I had been looking at Daniel's circuit example posted in
a.b.s.e. In it, he included 7 current-limiting resistors.
You are right about only needing one, not two, of course. But
in the topology he illustrated, and if one assumes that the
output drivers are very strong (and not the somewhat more wimpy
ones usually found on real micros), then there is no avoiding
the resistor pair -- all possible pairs of output drivers need
to be permitted and that means you have to put resistors at each
I just took a look at your example, just now, to see the FETs
and so on. You've got 8+5=13 outputs involved. With a spin
switch, speaker, and red/green LED indicator pair, you've got 17
I/O pins. That pushes you to a 28-pin package, pretty much. It
has it's advantages, of course. But Daniel's can be done on a
16- or 18-pin package and (if one realizes that those current
limiting resistors aren't needed) with far fewer external parts.

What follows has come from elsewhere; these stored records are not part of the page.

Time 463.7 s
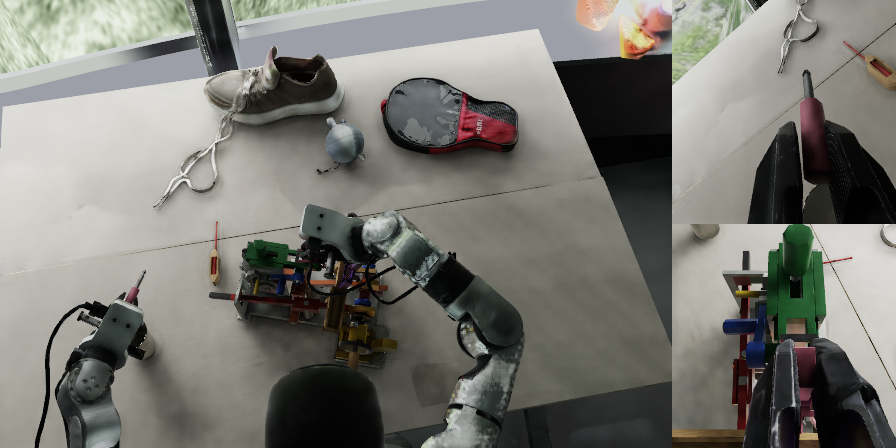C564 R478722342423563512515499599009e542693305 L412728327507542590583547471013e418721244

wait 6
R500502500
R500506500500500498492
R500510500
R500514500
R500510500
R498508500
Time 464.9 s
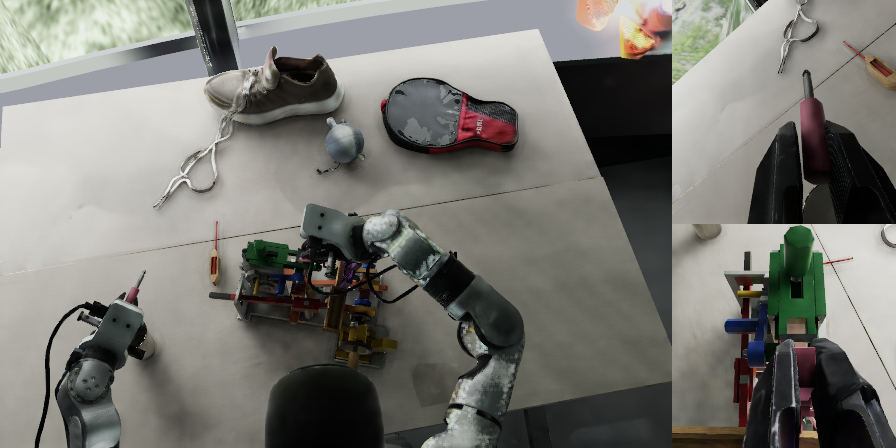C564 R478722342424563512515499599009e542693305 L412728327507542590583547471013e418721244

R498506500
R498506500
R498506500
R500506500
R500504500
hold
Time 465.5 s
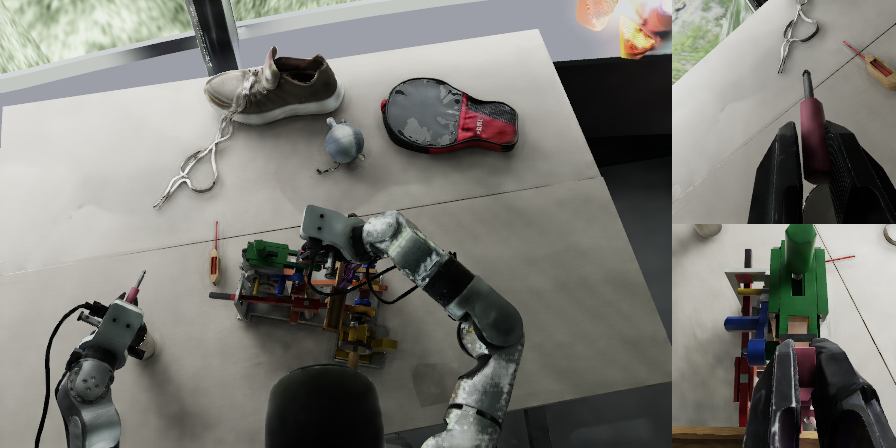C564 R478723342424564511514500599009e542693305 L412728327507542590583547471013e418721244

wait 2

>> V(forward) = 1.55V + I(forward) * 21 ohms
>> So we have this equivalent, when an LED is selected and ON:
>> +3.6V <---/\/\/----|>|----/\/\/---> 0V
>> 60 60
> I'm imagining a 5V system, like this, say with a pulsed 25mA
> in the high-efficiency LEDs.
>. R 2n7000 LED PIC
>. ___ ___
>. +5 --/\/\--' '-----|>|-----' '--- gnd
>. 68 10 1.55V 60
In Daniel's topology, the model I showed is about right. In the
model you show here for your arrangement, is that 68 ohm
resistor represented in your circuit shown elsewhere? Or is it
to model the LED?
You see, if you expand my model more fully:
| MSP430 | <--- LED ----> | MSP430 |
+3.6V <---/\/\/-----|>|----/\/\/-----/\/\/---> 0V
60 1.55V 21 60
That now includes the internal resistance to model the high
efficiency red. Current is (Vcc - 1.55)/(60+21+60).
Your model shown above doesn't illustrate that 21 ohm resistor,
from what I can see. So that's why I'm asking.
> One issue, in this simplified scheme the MOSFET may have more
> than 10 ohms of resistance, given that it only has a miserly
> 2.0V of gate drive. If the microprocessor had a lower Ron, say
> 20 ohms, then R would be 110 ohms to set 25mA, and the 2n7000
> FET would have a more reasonable 3.0V of gate drive. Probably
> a set of five NPN transistors with base resistors would be better
> suited as pullups, to solve the FET's Vgs(on) issue.
For simplicity's sake and without some explicit need for the
external driving parts, I'd tend to prefer Daniel's circuit
modified to eliminate the current-limiting resistors. I think a
PIC16F628, for example, could do it using the internal RC
oscillator in a PDIP18 package. I just like fewer parts.